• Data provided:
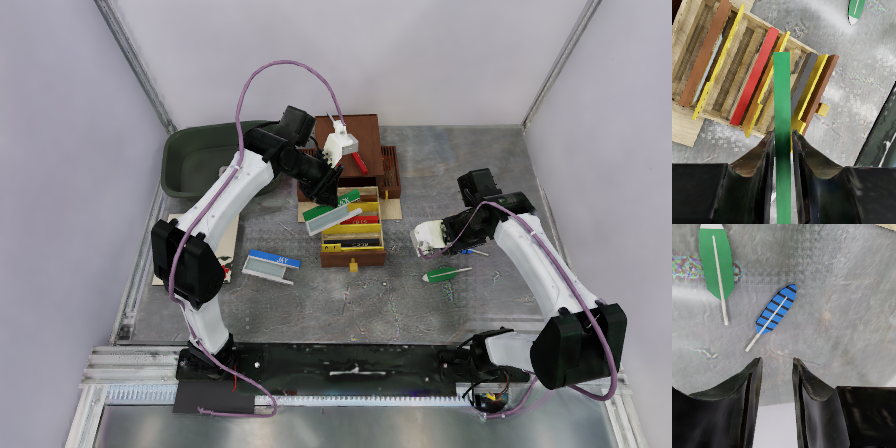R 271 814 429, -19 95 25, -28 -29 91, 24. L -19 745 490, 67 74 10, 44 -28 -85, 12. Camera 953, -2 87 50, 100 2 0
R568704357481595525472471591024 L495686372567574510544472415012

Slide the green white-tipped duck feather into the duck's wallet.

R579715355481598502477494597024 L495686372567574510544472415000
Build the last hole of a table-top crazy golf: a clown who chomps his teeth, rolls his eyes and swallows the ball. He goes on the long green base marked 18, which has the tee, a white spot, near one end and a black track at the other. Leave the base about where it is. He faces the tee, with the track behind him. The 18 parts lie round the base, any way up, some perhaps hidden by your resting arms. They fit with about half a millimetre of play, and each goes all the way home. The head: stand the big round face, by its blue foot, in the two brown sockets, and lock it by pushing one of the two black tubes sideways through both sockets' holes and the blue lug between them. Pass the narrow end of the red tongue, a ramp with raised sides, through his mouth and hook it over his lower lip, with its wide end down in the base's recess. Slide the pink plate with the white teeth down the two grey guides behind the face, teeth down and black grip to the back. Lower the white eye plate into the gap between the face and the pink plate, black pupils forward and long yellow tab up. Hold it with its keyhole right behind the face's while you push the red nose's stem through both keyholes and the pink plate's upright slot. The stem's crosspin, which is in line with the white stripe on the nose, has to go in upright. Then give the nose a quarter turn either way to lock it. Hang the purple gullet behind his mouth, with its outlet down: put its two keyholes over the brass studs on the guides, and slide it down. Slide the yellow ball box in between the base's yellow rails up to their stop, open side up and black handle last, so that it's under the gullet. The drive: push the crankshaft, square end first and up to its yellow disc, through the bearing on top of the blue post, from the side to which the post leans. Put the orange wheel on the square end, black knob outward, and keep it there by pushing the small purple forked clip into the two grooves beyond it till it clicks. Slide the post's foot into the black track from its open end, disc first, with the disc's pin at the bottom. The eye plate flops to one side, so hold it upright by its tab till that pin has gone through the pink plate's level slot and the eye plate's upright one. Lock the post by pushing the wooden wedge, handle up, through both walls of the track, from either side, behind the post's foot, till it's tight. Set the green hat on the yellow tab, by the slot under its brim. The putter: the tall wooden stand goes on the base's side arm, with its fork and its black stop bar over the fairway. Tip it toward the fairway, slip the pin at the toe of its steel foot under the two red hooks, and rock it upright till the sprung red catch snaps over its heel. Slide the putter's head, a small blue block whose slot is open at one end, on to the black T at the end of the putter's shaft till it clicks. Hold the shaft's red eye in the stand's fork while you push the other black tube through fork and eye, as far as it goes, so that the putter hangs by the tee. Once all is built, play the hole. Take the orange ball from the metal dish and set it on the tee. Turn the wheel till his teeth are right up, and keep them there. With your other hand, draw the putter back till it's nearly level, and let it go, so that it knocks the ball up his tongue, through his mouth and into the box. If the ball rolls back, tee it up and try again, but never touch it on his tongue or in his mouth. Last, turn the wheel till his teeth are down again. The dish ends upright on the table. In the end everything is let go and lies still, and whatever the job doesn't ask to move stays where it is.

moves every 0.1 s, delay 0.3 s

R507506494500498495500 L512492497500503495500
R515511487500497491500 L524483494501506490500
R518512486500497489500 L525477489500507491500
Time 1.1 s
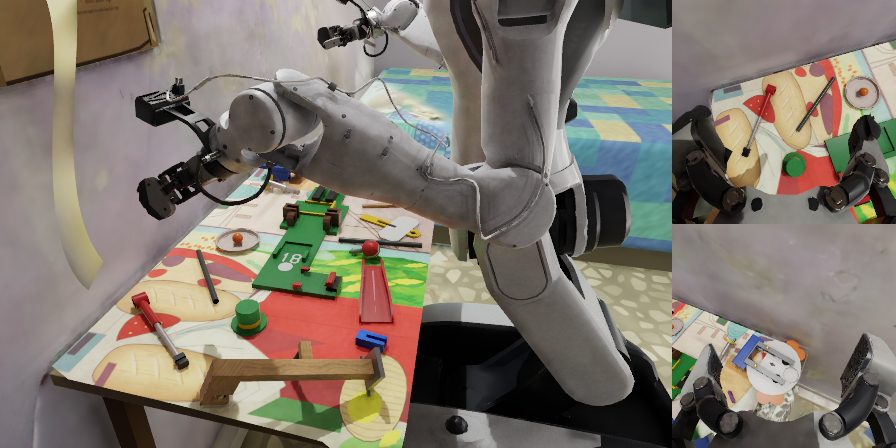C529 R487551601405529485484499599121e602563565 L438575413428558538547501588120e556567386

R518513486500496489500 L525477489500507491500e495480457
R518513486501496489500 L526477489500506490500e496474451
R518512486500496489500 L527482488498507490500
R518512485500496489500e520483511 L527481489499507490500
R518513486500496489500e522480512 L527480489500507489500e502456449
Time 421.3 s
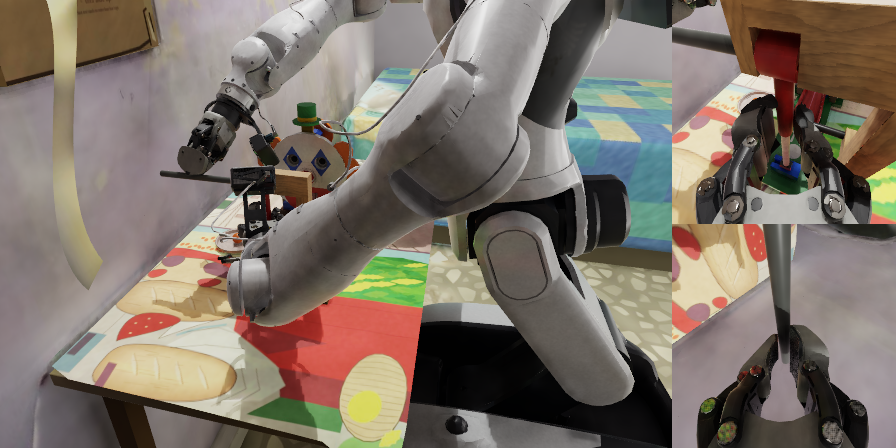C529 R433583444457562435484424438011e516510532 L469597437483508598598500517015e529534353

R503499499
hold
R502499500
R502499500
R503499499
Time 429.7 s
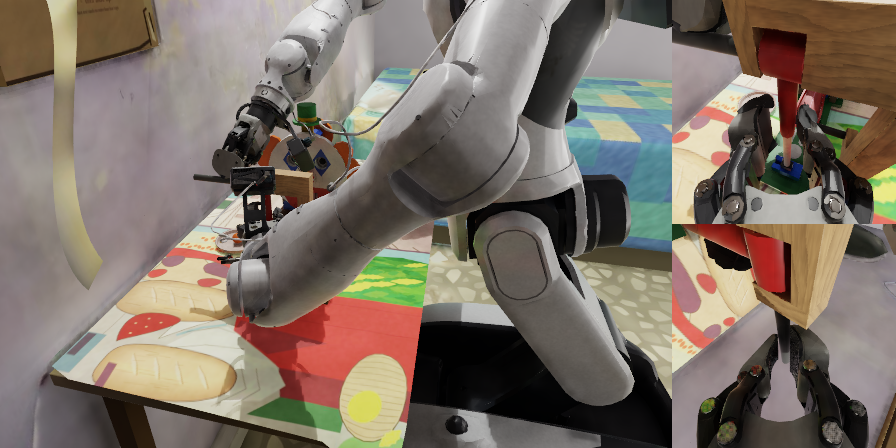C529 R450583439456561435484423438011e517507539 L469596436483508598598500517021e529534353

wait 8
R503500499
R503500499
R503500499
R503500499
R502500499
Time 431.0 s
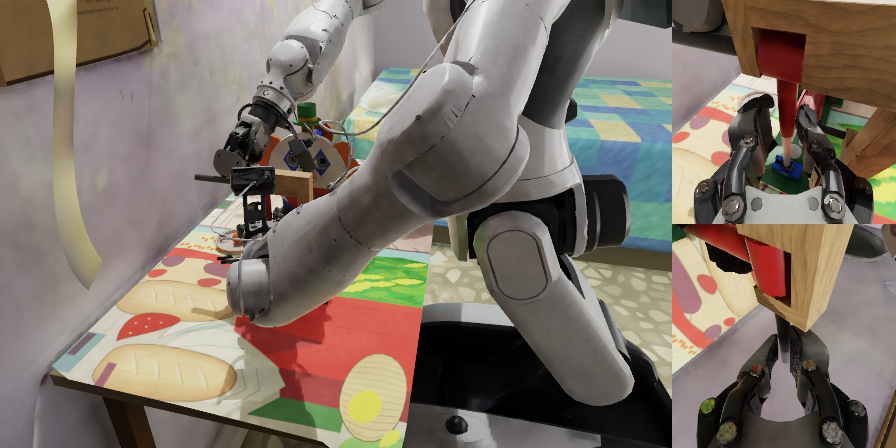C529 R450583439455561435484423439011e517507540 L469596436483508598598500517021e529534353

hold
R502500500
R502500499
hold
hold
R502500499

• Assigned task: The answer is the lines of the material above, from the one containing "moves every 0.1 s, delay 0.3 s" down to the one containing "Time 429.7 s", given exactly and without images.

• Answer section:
moves every 0.1 s, delay 0.3 s

R507506494500498495500 L512492497500503495500
R515511487500497491500 L524483494501506490500
R518512486500497489500 L525477489500507491500
Time 1.1 s
C529 R487551601405529485484499599121e602563565 L438575413428558538547501588120e556567386

R518513486500496489500 L525477489500507491500e495480457
R518513486501496489500 L526477489500506490500e496474451
R518512486500496489500 L527482488498507490500
R518512485500496489500e520483511 L527481489499507490500
R518513486500496489500e522480512 L527480489500507489500e502456449
Time 421.3 s
C529 R433583444457562435484424438011e516510532 L469597437483508598598500517015e529534353

R503499499
hold
R502499500
R502499500
R503499499
Time 429.7 s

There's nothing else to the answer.